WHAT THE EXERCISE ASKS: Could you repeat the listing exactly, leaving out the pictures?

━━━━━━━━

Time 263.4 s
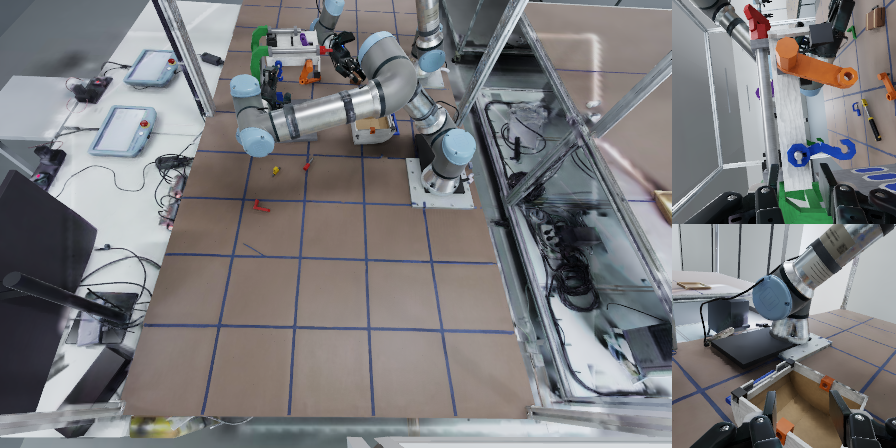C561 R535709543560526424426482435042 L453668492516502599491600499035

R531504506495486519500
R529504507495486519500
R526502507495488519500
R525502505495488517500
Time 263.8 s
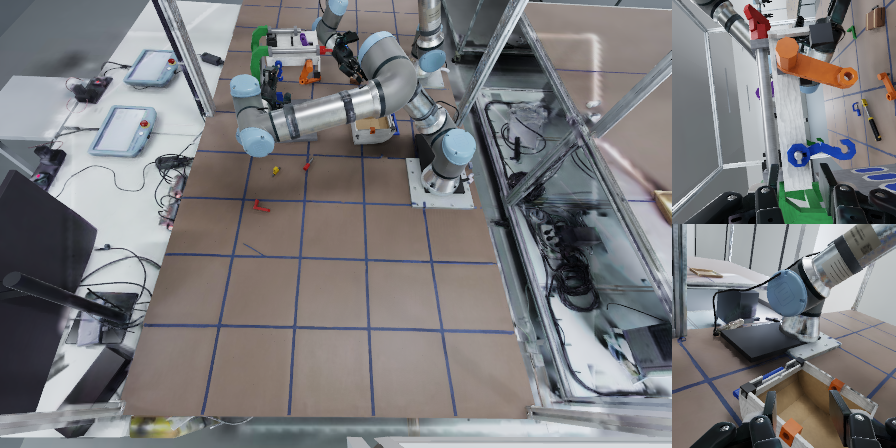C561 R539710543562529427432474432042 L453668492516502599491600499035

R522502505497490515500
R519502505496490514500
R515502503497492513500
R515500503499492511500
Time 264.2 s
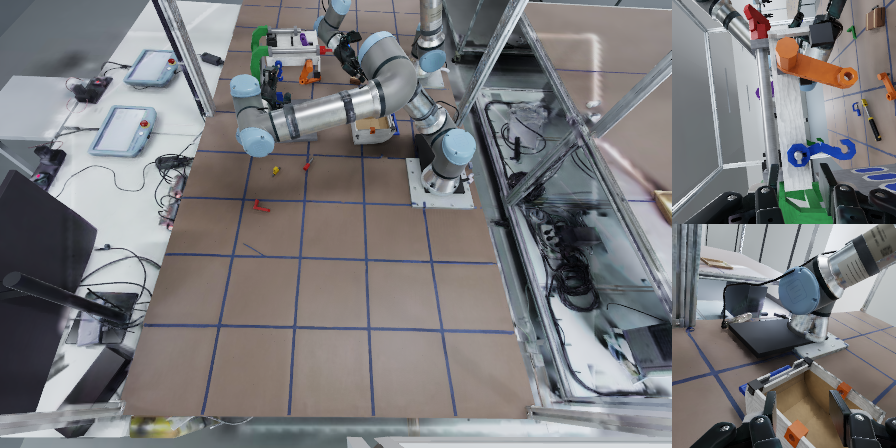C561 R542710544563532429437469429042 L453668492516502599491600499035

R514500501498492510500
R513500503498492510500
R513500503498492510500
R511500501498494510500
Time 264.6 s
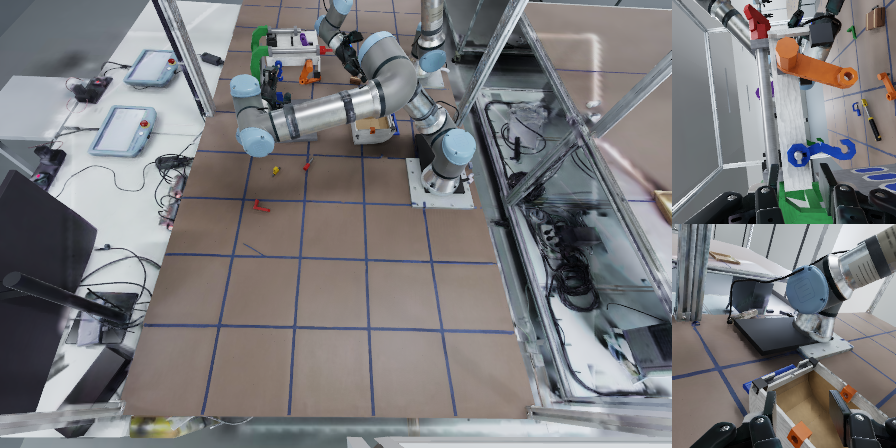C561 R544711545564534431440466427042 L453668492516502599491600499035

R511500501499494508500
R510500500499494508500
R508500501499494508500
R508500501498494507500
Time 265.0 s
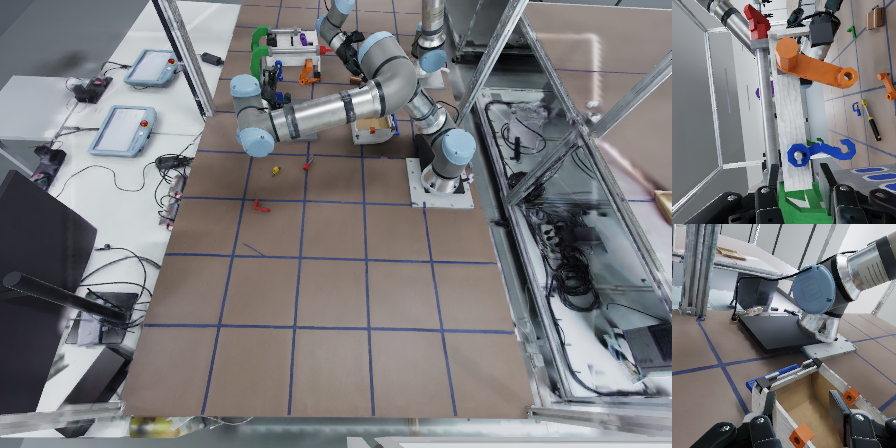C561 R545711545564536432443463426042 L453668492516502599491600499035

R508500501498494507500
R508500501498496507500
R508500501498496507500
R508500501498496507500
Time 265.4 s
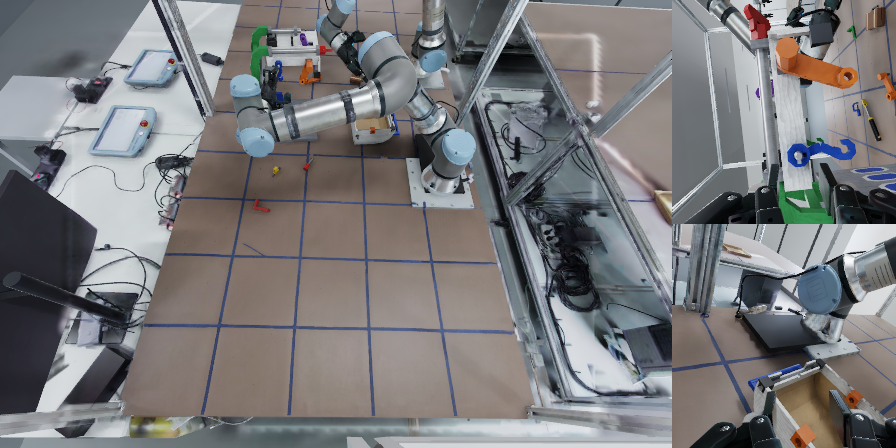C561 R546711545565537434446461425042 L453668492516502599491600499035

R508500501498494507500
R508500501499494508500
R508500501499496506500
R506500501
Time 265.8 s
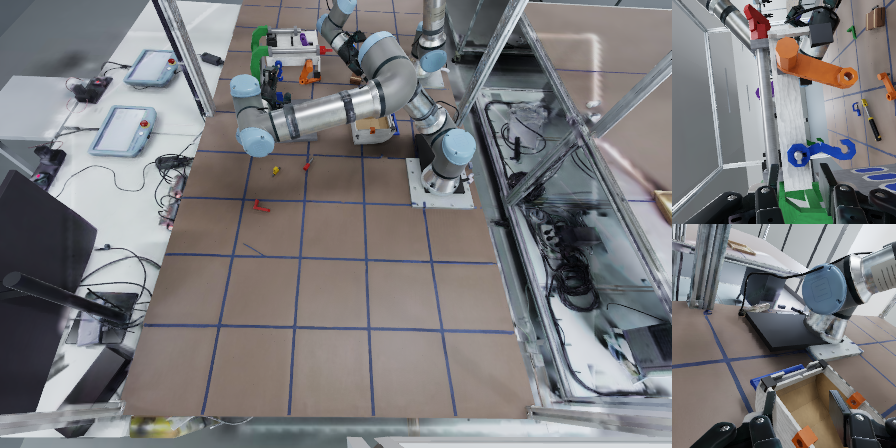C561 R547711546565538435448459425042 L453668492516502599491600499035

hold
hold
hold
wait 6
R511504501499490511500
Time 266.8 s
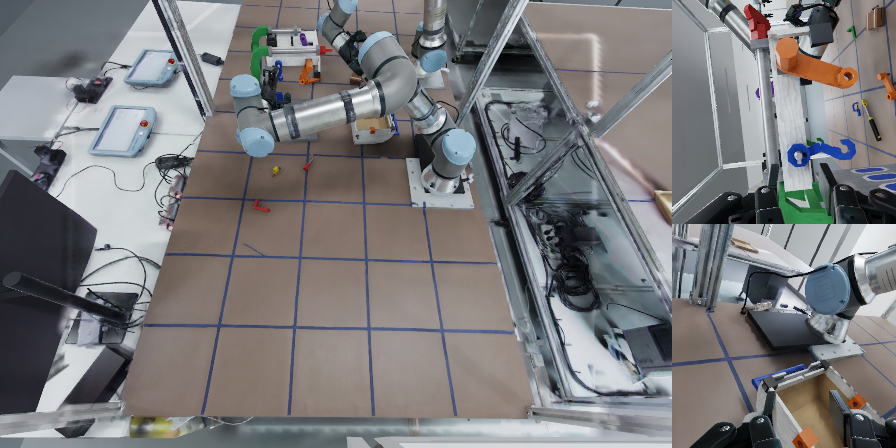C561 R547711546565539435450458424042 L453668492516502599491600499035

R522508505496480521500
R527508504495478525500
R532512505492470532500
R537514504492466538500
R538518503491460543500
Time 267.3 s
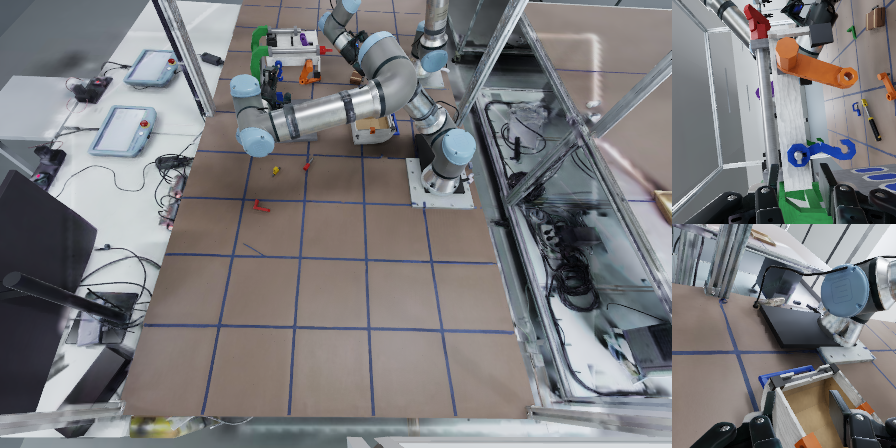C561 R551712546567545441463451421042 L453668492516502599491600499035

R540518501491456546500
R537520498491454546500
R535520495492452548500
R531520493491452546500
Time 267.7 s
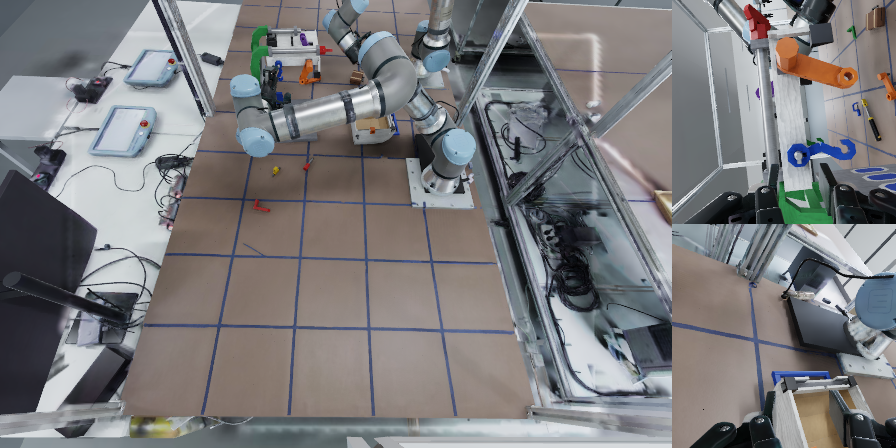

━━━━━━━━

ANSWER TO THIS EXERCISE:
Time 263.4 s
C561 R535709543560526424426482435042 L453668492516502599491600499035

R531504506495486519500
R529504507495486519500
R526502507495488519500
R525502505495488517500
Time 263.8 s
C561 R539710543562529427432474432042 L453668492516502599491600499035

R522502505497490515500
R519502505496490514500
R515502503497492513500
R515500503499492511500
Time 264.2 s
C561 R542710544563532429437469429042 L453668492516502599491600499035

R514500501498492510500
R513500503498492510500
R513500503498492510500
R511500501498494510500
Time 264.6 s
C561 R544711545564534431440466427042 L453668492516502599491600499035

R511500501499494508500
R510500500499494508500
R508500501499494508500
R508500501498494507500
Time 265.0 s
C561 R545711545564536432443463426042 L453668492516502599491600499035

R508500501498494507500
R508500501498496507500
R508500501498496507500
R508500501498496507500
Time 265.4 s
C561 R546711545565537434446461425042 L453668492516502599491600499035

R508500501498494507500
R508500501499494508500
R508500501499496506500
R506500501
Time 265.8 s
C561 R547711546565538435448459425042 L453668492516502599491600499035

hold
hold
hold
wait 6
R511504501499490511500
Time 266.8 s
C561 R547711546565539435450458424042 L453668492516502599491600499035

R522508505496480521500
R527508504495478525500
R532512505492470532500
R537514504492466538500
R538518503491460543500
Time 267.3 s
C561 R551712546567545441463451421042 L453668492516502599491600499035

R540518501491456546500
R537520498491454546500
R535520495492452548500
R531520493491452546500
Time 267.7 s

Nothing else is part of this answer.